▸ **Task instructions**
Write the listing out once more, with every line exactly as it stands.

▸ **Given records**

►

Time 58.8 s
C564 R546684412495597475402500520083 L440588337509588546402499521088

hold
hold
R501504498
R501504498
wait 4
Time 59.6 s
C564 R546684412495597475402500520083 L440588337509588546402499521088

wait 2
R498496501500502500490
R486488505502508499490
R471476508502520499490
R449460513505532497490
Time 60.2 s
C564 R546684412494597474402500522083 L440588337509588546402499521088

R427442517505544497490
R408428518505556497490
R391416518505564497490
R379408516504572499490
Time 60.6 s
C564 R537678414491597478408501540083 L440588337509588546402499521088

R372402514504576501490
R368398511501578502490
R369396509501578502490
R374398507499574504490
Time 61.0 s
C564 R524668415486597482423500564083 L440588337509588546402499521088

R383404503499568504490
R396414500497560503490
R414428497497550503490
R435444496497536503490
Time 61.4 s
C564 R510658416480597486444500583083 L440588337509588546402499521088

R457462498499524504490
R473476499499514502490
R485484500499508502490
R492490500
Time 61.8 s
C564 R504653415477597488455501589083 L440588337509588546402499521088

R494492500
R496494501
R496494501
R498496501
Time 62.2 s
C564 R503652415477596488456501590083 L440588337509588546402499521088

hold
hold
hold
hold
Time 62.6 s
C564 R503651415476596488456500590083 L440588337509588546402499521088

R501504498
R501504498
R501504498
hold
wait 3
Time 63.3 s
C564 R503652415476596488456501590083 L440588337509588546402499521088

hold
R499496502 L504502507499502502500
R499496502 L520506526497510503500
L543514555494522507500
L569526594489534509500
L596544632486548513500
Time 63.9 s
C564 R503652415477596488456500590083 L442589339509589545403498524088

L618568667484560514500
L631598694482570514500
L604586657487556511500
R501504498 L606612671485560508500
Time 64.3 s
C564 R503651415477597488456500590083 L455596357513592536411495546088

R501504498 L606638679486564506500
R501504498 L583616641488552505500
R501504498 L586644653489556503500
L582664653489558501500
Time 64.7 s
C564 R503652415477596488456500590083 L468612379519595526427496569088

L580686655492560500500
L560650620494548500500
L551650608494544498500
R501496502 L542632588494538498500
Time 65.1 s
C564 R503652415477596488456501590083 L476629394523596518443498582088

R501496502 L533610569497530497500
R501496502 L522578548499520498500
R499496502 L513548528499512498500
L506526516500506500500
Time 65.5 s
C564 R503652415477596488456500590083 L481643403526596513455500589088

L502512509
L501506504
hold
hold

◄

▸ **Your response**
Time 58.8 s
C564 R546684412495597475402500520083 L440588337509588546402499521088

hold
hold
R501504498
R501504498
wait 4
Time 59.6 s
C564 R546684412495597475402500520083 L440588337509588546402499521088

wait 2
R498496501500502500490
R486488505502508499490
R471476508502520499490
R449460513505532497490
Time 60.2 s
C564 R546684412494597474402500522083 L440588337509588546402499521088

R427442517505544497490
R408428518505556497490
R391416518505564497490
R379408516504572499490
Time 60.6 s
C564 R537678414491597478408501540083 L440588337509588546402499521088

R372402514504576501490
R368398511501578502490
R369396509501578502490
R374398507499574504490
Time 61.0 s
C564 R524668415486597482423500564083 L440588337509588546402499521088

R383404503499568504490
R396414500497560503490
R414428497497550503490
R435444496497536503490
Time 61.4 s
C564 R510658416480597486444500583083 L440588337509588546402499521088

R457462498499524504490
R473476499499514502490
R485484500499508502490
R492490500
Time 61.8 s
C564 R504653415477597488455501589083 L440588337509588546402499521088

R494492500
R496494501
R496494501
R498496501
Time 62.2 s
C564 R503652415477596488456501590083 L440588337509588546402499521088

hold
hold
hold
hold
Time 62.6 s
C564 R503651415476596488456500590083 L440588337509588546402499521088

R501504498
R501504498
R501504498
hold
wait 3
Time 63.3 s
C564 R503652415476596488456501590083 L440588337509588546402499521088

hold
R499496502 L504502507499502502500
R499496502 L520506526497510503500
L543514555494522507500
L569526594489534509500
L596544632486548513500
Time 63.9 s
C564 R503652415477596488456500590083 L442589339509589545403498524088

L618568667484560514500
L631598694482570514500
L604586657487556511500
R501504498 L606612671485560508500
Time 64.3 s
C564 R503651415477597488456500590083 L455596357513592536411495546088

R501504498 L606638679486564506500
R501504498 L583616641488552505500
R501504498 L586644653489556503500
L582664653489558501500
Time 64.7 s
C564 R503652415477596488456500590083 L468612379519595526427496569088

L580686655492560500500
L560650620494548500500
L551650608494544498500
R501496502 L542632588494538498500
Time 65.1 s
C564 R503652415477596488456501590083 L476629394523596518443498582088

R501496502 L533610569497530497500
R501496502 L522578548499520498500
R499496502 L513548528499512498500
L506526516500506500500
Time 65.5 s
C564 R503652415477596488456500590083 L481643403526596513455500589088

L502512509
L501506504
hold
hold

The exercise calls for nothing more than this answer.